“Hi.” She stopped herself from fussing with her hands, her hair, her purse. Since she didn’t know what to do or what to say, she did what she always did. She talked. “Imagine running into you here.”
“It’s my brother’s wedding.” He leaned against the wall like it’d been built just for him.
“I meanhere, outside the ladies’ room,” Sadie corrected, gesturing to the image of a woman in a skirt on the door.
“Ah.” Roman gave a little lopsided half grin that made her half-wish he’d invite her to break her solid no-double-dipping rule.
Hey, it didn’t just apply to chips.
“How have you been?” he asked.
“Great. I’ve been great. Really fabulous. You? What have you been up to?” Casual chapel chitchat was clearly not her jam.
“Also great. I’m back.” He thumped his chest, careful not to whack Louise. “Started a photography business in Denver.”
“Yeah? That’s great. Good for you.” Sadie chucked him on the biceps. Like he was her brother.
He wasn’t her brother.
He watched where her small fist bounced off his skin, but he didn’t move.
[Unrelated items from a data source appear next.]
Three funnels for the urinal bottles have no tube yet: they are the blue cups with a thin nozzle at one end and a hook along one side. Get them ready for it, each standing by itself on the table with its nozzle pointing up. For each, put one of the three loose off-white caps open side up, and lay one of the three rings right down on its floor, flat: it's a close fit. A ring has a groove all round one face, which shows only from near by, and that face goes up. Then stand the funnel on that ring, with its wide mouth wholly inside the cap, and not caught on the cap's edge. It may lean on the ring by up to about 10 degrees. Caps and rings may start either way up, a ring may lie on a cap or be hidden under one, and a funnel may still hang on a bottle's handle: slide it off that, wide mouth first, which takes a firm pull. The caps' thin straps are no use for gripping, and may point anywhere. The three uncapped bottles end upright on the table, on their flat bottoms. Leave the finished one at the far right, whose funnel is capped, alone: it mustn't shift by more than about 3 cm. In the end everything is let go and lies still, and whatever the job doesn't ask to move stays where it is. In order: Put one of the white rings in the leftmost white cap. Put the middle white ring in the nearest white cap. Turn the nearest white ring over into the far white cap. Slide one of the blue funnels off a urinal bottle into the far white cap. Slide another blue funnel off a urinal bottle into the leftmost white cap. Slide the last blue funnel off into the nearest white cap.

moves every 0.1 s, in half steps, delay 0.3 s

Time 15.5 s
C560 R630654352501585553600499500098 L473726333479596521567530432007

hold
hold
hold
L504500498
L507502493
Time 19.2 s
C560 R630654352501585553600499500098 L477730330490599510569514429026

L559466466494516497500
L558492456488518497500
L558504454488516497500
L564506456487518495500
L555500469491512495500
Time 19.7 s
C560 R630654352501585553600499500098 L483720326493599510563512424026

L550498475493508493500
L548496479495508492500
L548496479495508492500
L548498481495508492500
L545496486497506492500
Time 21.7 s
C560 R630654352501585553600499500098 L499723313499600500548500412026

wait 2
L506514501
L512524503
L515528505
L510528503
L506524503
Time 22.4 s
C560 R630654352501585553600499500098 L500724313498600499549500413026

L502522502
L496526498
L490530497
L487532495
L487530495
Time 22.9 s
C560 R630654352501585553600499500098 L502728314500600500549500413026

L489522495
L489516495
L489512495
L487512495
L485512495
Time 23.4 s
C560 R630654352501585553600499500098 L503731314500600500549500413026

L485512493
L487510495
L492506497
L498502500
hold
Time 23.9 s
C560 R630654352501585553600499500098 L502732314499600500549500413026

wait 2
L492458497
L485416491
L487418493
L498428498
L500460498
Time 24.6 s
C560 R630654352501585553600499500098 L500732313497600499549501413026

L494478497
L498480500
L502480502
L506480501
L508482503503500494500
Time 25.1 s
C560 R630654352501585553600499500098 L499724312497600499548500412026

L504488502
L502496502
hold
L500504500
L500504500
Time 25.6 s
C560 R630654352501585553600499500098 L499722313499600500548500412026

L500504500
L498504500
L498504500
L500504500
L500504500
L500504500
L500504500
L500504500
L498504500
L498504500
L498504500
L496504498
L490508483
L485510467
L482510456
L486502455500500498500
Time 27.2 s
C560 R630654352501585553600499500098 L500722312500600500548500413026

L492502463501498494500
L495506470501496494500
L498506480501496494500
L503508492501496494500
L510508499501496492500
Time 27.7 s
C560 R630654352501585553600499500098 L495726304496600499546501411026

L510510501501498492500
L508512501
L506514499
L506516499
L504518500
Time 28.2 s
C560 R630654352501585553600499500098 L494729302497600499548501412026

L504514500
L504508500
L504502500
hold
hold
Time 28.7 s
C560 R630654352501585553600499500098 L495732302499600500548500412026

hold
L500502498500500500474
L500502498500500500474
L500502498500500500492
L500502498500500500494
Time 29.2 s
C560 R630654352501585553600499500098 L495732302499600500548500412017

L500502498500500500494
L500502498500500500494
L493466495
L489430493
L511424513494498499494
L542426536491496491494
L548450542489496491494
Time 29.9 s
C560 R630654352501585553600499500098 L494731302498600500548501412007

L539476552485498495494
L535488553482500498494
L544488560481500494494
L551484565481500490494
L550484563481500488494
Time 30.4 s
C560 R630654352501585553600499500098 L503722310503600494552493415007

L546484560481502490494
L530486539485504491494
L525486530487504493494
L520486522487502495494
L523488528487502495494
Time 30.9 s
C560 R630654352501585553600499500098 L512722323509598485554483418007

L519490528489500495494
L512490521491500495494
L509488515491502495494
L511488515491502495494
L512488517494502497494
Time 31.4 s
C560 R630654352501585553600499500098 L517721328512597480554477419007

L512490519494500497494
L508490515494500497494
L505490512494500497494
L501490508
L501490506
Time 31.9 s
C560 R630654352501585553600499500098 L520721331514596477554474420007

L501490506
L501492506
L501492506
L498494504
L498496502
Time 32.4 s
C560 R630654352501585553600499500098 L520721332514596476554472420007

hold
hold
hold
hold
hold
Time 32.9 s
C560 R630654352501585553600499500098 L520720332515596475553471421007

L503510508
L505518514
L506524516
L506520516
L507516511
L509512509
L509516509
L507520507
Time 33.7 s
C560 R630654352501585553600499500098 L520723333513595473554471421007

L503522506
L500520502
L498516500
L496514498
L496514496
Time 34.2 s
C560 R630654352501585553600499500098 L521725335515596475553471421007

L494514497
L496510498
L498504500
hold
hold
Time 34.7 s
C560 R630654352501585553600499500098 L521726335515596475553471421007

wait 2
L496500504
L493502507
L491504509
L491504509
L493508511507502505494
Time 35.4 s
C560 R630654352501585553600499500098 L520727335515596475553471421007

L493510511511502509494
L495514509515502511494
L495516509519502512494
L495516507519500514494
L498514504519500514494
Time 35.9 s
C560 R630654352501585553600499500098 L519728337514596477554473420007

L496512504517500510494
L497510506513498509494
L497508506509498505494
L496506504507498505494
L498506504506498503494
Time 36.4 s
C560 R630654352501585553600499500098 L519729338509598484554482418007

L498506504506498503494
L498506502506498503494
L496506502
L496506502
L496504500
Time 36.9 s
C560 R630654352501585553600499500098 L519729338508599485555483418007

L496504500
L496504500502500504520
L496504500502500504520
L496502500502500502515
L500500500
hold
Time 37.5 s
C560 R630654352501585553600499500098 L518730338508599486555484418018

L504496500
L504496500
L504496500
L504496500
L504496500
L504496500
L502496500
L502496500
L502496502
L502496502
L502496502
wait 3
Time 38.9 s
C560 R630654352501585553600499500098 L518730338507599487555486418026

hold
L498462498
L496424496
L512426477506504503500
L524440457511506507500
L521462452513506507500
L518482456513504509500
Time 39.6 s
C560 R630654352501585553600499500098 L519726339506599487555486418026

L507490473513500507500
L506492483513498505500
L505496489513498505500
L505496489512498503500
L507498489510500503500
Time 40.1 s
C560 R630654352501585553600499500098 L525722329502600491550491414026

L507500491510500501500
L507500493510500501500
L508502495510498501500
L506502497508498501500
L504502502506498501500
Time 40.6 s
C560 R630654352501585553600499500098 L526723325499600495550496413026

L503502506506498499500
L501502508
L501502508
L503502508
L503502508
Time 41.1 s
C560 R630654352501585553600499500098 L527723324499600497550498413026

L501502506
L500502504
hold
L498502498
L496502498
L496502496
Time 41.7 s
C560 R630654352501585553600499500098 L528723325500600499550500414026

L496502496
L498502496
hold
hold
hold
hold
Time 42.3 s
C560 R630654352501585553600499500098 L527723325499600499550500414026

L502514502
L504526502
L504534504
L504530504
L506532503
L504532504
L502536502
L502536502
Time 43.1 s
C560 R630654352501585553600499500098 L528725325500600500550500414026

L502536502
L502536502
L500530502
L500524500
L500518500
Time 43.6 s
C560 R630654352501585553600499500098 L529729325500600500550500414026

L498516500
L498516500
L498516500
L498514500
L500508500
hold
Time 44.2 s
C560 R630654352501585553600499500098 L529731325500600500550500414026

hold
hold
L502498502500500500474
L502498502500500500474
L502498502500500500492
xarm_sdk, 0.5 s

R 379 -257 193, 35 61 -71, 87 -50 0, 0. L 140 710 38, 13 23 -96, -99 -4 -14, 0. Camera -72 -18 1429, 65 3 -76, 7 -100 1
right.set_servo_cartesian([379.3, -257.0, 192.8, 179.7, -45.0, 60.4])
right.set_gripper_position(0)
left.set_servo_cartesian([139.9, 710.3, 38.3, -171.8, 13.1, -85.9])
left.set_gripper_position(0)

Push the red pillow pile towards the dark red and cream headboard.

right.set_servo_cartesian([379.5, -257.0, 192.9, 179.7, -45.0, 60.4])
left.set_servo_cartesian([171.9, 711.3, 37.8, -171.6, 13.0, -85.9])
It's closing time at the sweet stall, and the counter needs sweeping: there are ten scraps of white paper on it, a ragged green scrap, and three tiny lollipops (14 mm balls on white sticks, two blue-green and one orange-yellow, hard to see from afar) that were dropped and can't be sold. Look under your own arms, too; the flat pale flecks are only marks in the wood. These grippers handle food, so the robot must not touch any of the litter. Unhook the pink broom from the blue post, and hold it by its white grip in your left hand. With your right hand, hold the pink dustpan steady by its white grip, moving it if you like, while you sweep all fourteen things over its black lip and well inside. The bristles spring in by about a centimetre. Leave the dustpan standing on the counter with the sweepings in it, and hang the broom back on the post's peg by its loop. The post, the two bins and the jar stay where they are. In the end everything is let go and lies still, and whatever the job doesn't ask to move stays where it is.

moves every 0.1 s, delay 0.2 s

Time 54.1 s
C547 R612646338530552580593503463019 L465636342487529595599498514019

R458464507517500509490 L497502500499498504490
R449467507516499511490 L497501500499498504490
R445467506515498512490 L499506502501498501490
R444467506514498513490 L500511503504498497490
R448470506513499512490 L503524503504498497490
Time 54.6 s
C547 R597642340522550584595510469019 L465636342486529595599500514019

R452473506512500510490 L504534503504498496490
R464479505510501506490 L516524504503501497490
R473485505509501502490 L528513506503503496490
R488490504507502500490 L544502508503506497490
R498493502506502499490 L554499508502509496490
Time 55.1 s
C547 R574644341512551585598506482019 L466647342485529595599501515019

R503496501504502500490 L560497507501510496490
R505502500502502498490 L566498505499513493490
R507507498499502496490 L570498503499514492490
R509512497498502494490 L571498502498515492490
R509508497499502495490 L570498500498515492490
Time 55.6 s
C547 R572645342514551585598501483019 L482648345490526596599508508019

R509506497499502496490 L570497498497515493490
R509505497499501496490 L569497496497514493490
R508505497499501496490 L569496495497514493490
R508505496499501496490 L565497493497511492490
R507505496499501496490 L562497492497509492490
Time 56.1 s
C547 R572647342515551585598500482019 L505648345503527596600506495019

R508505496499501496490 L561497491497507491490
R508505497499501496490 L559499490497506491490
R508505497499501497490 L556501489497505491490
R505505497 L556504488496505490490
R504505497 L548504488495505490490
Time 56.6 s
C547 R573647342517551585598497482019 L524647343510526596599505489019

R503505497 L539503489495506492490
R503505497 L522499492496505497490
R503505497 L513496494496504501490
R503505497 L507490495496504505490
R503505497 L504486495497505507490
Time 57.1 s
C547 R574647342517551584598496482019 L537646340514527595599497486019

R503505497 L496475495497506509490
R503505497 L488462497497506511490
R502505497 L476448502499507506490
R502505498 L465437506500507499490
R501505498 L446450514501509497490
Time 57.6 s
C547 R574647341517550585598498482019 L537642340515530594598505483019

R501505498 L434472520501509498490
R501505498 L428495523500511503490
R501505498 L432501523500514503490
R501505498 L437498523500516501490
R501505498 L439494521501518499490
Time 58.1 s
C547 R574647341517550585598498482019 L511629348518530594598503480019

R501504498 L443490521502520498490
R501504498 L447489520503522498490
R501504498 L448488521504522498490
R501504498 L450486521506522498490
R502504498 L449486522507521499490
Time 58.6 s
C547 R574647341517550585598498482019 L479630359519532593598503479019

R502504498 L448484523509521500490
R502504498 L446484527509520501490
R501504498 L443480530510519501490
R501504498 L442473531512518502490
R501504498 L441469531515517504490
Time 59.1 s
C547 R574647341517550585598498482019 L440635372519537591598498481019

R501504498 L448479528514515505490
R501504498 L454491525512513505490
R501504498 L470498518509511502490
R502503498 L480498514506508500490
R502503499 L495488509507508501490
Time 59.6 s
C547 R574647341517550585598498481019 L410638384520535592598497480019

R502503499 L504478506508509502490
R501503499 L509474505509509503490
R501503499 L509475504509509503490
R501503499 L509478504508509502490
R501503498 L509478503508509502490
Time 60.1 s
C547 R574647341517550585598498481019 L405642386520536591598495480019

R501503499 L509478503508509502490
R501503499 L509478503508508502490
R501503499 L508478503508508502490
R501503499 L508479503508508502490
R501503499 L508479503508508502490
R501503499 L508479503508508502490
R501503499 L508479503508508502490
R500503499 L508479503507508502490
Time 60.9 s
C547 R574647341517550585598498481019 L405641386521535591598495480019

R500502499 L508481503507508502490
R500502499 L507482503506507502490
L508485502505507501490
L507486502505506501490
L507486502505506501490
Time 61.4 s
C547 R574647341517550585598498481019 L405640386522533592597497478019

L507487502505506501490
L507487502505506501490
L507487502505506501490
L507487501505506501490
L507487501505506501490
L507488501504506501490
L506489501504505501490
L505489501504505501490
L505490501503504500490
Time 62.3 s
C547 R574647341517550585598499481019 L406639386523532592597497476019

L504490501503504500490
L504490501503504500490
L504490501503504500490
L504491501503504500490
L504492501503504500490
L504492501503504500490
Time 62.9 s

The skin on her knuckles heated where she’d touched him.
Whatever spark had been between them before, it clearly hadn’t dimmed with time.
No touching, Sadie. Bad Sadie.
She did her best not to do a full body scan now that he was so close. He’d notice and then things would get super awkward because Roman knew he was hot. Always had known that. And Sadie didn’t need to indulge him.
Except, well…maybe a little glance wouldn’t be bad.
She did a quick—really barely noticeable—scan of him, tip to toe.
Dang, Roman had turned into a man. More of a man than she even remembered him to be. Before, he’d definitely been male, but something in him had changed fundamentally. Like, at the molecular level, he was the same guy she’d known, but better. Mature.
She did a full shiver in response to his proximity. If there had been a spark the last time they saw each other, then this time, there was a full-on sizzle.
A glance up and, yes, he knew exactly what she was up to. There was no question, with the way his eyes glittered, that he knew he’d just been—
“Sadie Howard just checked me out,” he singsonged.
No use in lying. “Yes, I did.”
“It’s okay,” he said, his dimple popping. “I checked you out earlier. When you came in with Marlee.”
Well, crap. Sadie glanced down at her tan dress. Maybe she should’ve gone with something that showed a whole lot more cleavage and a whole lot less blah.
“I heard you’d moved away,” he said.
“Where’d you hear that?” The answer seemed important for some reason she couldn’t quite put her finger on.
His eyes scanned her face. What was he trying to see? “I asked Eli.”
He’d asked about her? Apparently, not recently, because, “I moved away and then moved back.”
That admission clearly caught him by surprise.
“Now I’m back and you’re back,” she said. “And everyone isgreat.”
“Yeah.” He nodded. “Who knew I’d run into Denver’s best defense lawyer right outside the bathrooms at my brother’s wedding. Small world.”